Entretien publié dans Le Monde du 9 octobre 2014 (daté 10 octobre 2014)
Propos recueillis par Gaïdz Minassian et Nicolas Truong
Historien et philosophe, Marcel Gauchet s’exprime pour la première fois depuis les attaques lancées cet été à son encontre, notamment par un collectif d’historiens. Le rédacteur en chef de la revue Le Débat réfute ces accusations et explique que la rébellion est aujourd’hui devenue le mode d’être de l’individu contemporain.
Pourquoi votre présence à Blois est-elle si contestée ? Etes-vous un « militant de la réaction », comme le soutiennent vos détracteurs ?

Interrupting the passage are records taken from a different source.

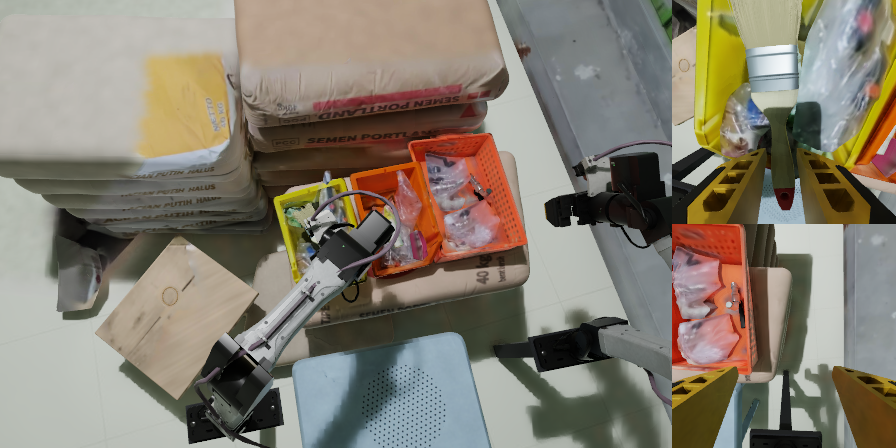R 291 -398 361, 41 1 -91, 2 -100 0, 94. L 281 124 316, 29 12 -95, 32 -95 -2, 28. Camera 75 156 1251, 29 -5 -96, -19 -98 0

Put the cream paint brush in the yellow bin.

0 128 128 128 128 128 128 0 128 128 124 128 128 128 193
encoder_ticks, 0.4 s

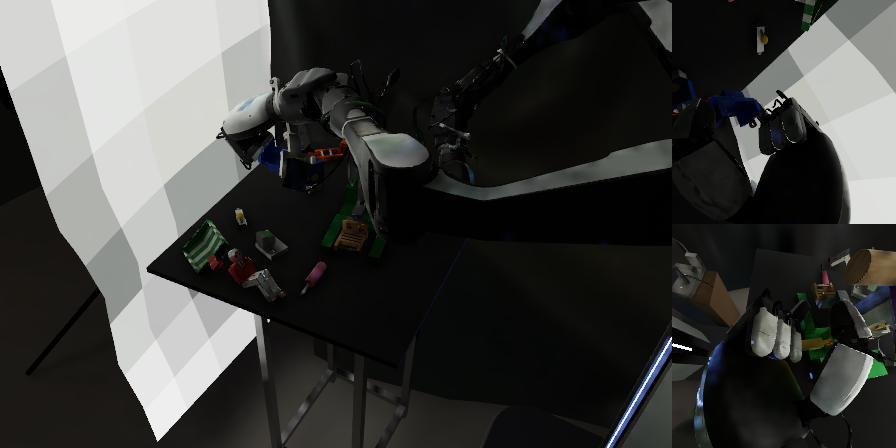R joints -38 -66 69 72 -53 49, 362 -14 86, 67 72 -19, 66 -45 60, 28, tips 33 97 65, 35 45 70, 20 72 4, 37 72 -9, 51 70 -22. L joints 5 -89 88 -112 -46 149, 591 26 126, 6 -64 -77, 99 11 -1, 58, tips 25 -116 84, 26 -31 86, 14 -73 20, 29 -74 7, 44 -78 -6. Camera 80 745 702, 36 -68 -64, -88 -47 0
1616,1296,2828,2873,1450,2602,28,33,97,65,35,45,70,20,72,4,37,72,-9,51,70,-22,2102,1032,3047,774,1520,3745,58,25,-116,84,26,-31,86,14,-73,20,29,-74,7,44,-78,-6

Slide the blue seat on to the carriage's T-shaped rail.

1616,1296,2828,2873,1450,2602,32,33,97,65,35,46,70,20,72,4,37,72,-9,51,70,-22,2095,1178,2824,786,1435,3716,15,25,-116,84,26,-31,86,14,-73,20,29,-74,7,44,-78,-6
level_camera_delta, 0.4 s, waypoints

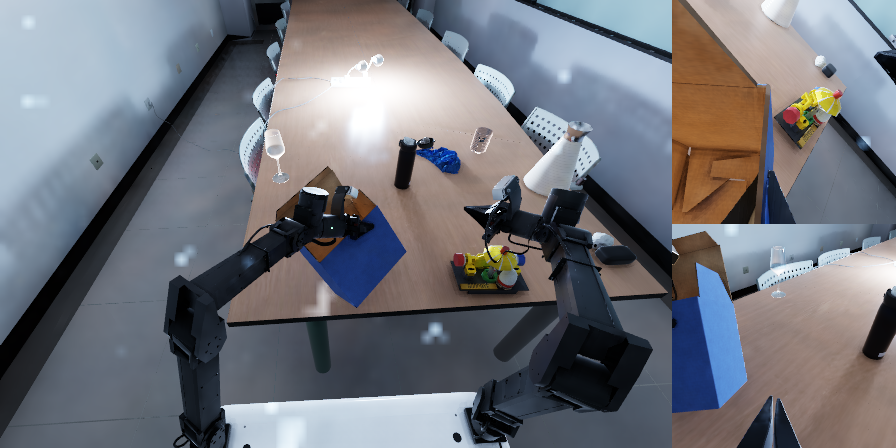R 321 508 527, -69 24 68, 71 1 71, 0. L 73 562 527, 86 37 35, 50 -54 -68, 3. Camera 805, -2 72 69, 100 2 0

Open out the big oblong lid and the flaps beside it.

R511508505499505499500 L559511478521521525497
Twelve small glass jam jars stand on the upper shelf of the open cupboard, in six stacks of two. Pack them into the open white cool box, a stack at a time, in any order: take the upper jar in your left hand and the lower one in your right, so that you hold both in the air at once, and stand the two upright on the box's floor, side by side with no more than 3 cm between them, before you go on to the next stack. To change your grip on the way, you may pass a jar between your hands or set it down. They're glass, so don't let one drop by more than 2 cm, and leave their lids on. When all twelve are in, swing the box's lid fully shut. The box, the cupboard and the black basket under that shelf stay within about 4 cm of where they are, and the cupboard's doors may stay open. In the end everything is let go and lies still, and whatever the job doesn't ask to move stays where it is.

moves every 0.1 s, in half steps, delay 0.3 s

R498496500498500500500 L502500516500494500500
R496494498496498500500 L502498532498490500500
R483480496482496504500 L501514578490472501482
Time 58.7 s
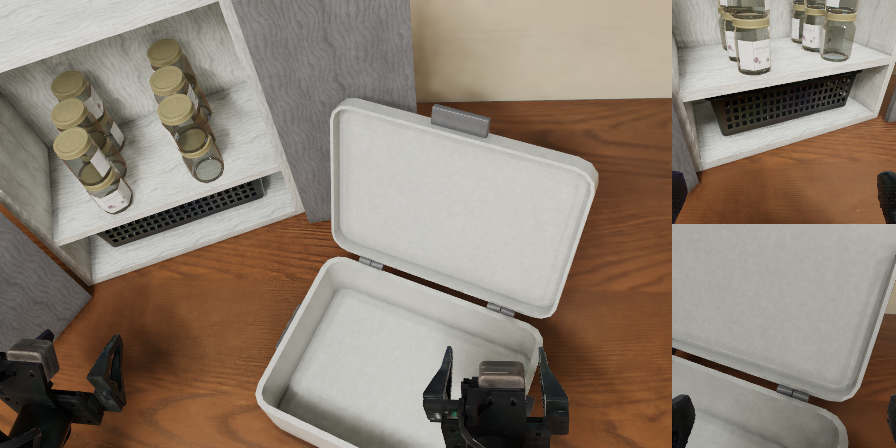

MARCEL GAUCHET : Le moins qu’on puisse dire est que je ne me reconnais pas dans le portrait qui est dressé de moi ! Ce qui me stupéfie dans cette attaque est qu’elle puisse être ratifiée par des historiens qui ont en principe pour métier de fournir des preuves. Or, je ne vois qu’un tissu de calomnies grossières sans la moindre base. On me prête des propos sexistes ou homophobes, alors que je n’ai cessé d’expliquer, depuis 1980, que le mouvement d’émancipation des femmes comme celui des sexualités relevaient d’un élargissement de la dynamique démocratique. Je n’ai jamais eu l’occasion de prendre publiquement position sur le mariage homosexuel, mais j’ai eu l’occasion de dire, à maintes reprises, que l’opposition à ces revendications était un combat d’arrièregarde voué à la défaite. Puisque vous m’invitez à le dire, je suis, à titre personnel, favorable au mariage pour tous.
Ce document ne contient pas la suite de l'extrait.